Normal Normal trichromatic colour vision is based on three different kinds of cone cells in the retina, each sensitive to only one of the three primary colours, red, green or blue. Opsins. Each type of cone cell has specific light absorbing proteins called opsins. The genes for red and green opsins are on X chromosome, while the gene for blue opsin is present on autosome 7.

TYPES.

Mutations in opsin genes cause three types of colour-blindness.

Dichromatic.

A dichromatic can perceive two primary colours but is unable to perceive the one whose opsins are missing due to mutation.

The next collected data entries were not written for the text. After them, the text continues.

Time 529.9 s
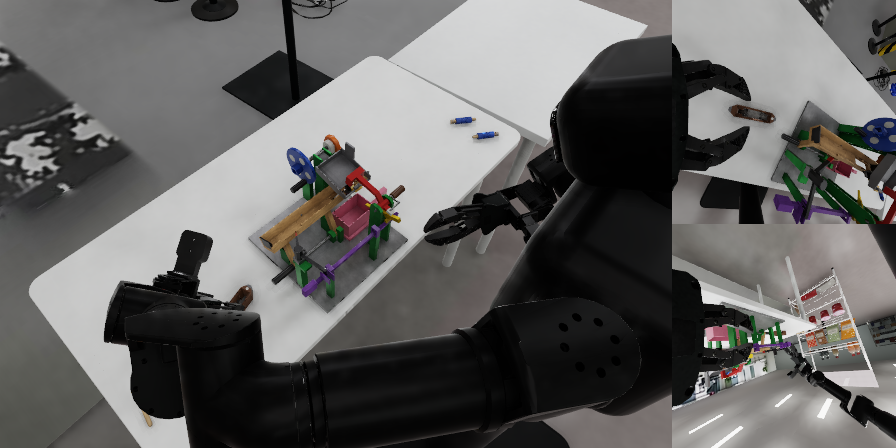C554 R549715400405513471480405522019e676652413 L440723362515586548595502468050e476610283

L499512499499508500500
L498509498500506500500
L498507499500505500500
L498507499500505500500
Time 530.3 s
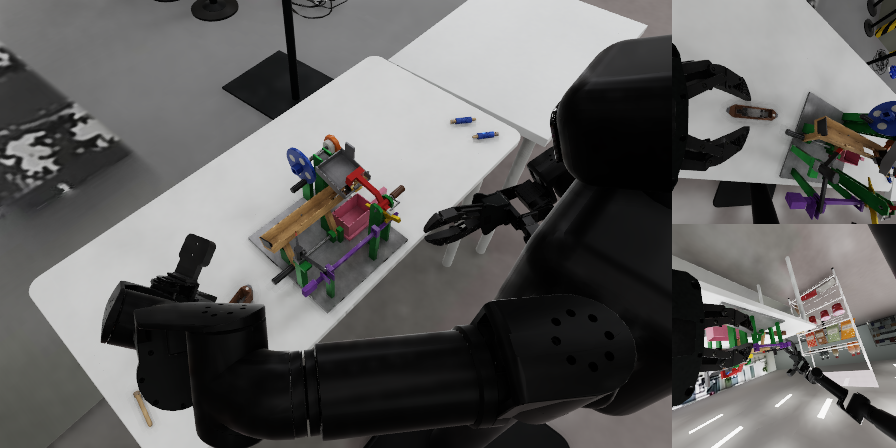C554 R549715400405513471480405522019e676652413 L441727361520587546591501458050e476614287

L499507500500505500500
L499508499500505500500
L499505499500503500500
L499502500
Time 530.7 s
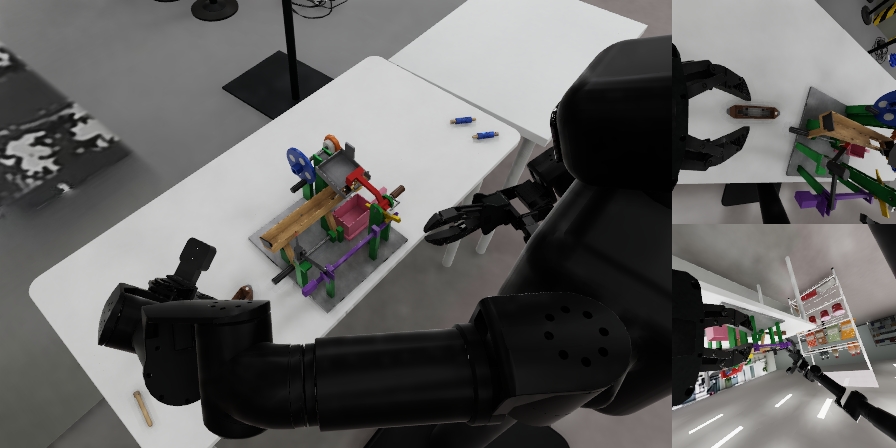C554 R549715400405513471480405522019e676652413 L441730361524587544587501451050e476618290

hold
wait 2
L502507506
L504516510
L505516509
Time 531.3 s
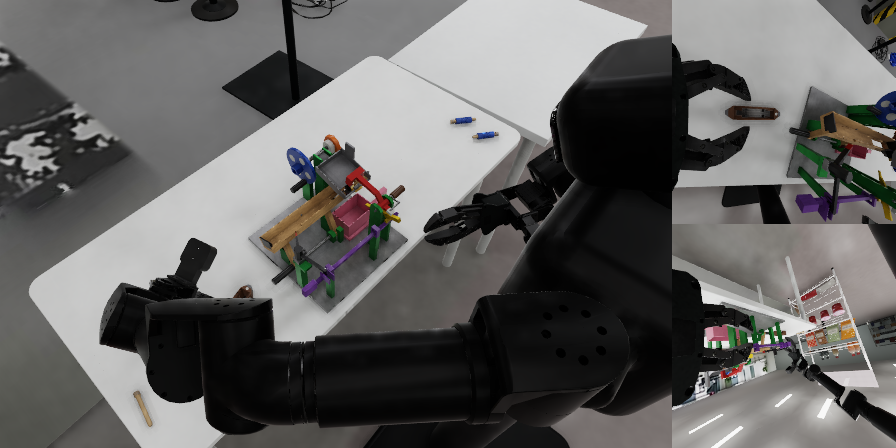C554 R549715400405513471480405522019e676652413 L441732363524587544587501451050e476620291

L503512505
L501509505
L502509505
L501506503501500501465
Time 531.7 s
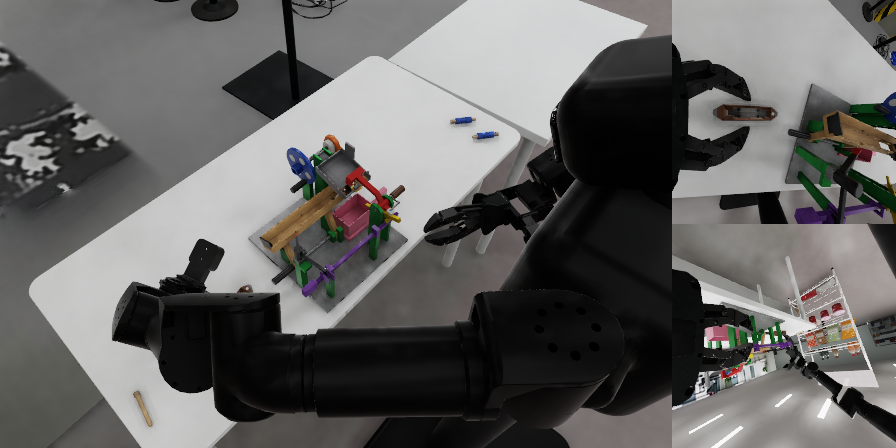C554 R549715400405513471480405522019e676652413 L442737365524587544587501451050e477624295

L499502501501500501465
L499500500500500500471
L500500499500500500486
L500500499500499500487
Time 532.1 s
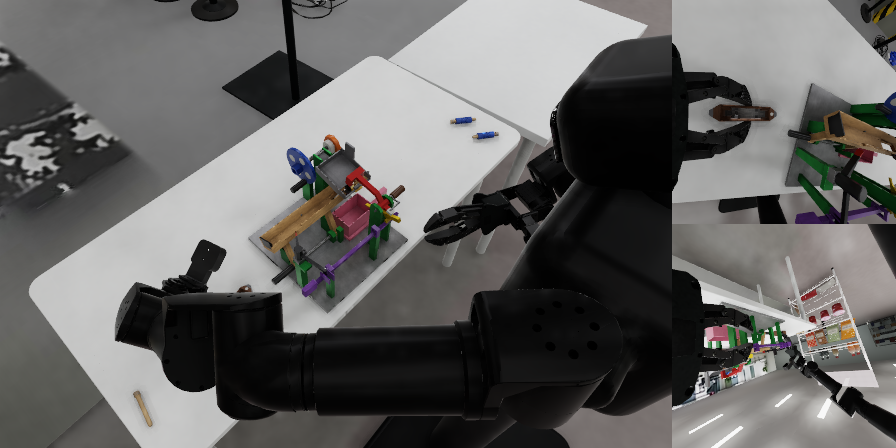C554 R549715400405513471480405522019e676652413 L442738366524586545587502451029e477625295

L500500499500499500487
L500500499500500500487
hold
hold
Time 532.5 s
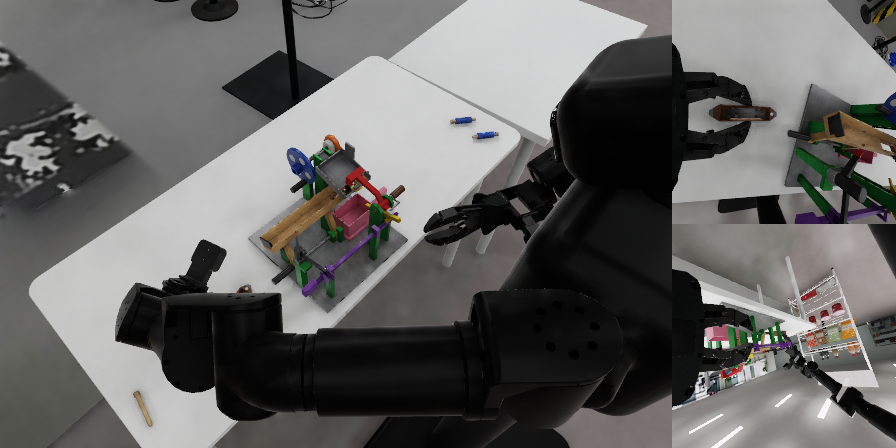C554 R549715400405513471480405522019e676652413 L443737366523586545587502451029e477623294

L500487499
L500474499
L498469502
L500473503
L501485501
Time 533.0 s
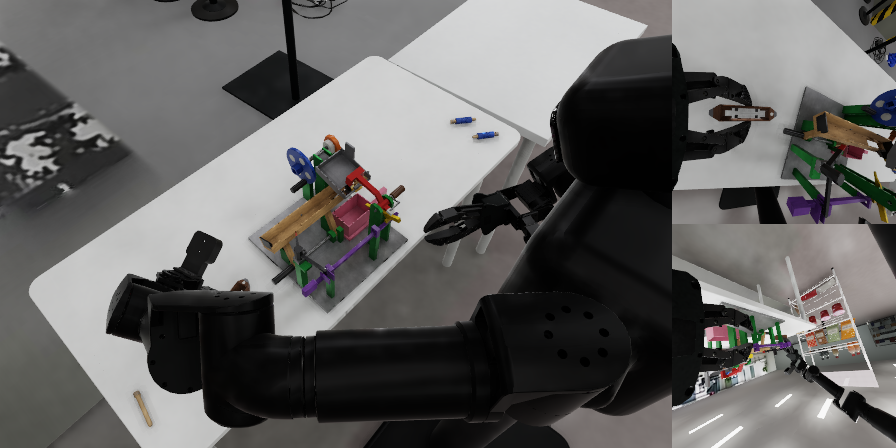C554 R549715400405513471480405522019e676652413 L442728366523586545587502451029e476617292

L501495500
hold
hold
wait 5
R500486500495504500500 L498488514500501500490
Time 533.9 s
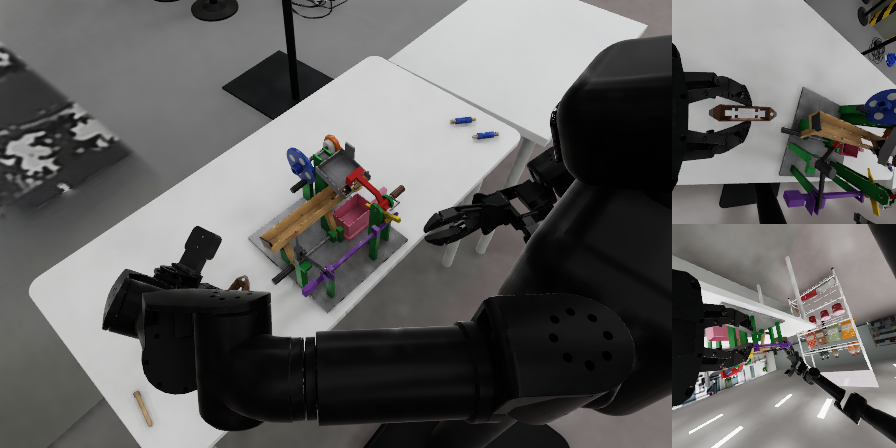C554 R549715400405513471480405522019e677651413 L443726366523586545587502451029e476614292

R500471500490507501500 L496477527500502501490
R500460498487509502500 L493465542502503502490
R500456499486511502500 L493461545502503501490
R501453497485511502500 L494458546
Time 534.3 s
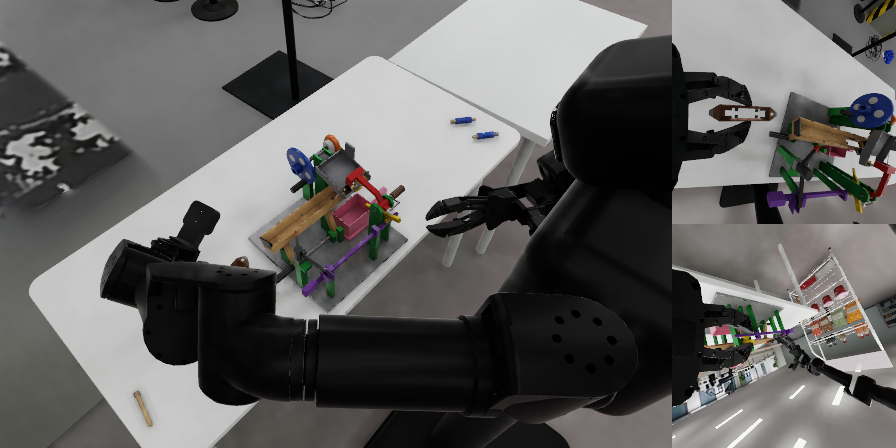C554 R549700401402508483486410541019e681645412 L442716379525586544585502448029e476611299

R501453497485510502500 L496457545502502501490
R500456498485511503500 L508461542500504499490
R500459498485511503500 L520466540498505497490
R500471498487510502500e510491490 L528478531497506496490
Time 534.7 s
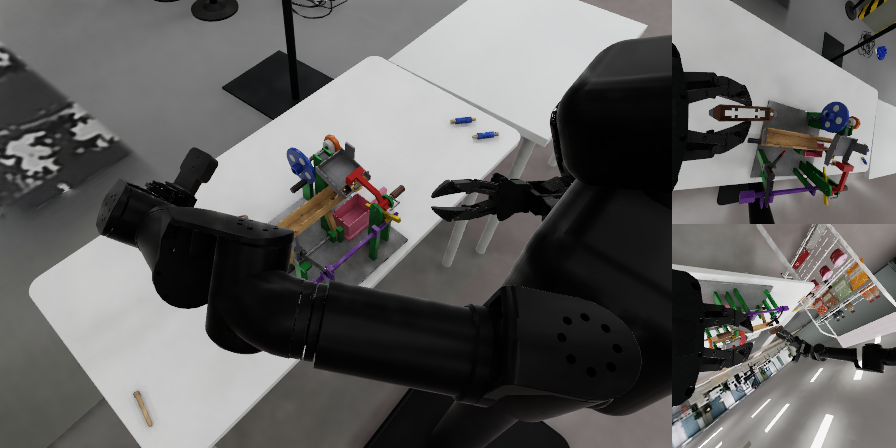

 Protanopia is red blindness,

 Deuteranopia is green blindness, while

 Tritanopia is blue blindness.

 Protanomalous and Deuteranomalous.

Some people can detect red and green but with altered perception of the relative shades of these colours. They have abnormal but still partially functional opsins. They are protanomalous and deuteranomalous for red and green weakness respectively.

Monochromatic.

A monochromat can perceive one colour. Monochromacy is true colour-blindness. Blue cone monochromacy It is an X – linked recessive trait in which both red and green cone cells are absent. That is why it is also called red – green colour-blindness. It is a common hereditary disease.

Inheritance.

Like any sex – linked recessive trait, it also zigzags from maternal grandfather through a carrier daughter to a grandson. It never passes direct from father to son. Chances. This type of colour blindness is more common in men than women, because chances for a male to be affected by it are much more than a female.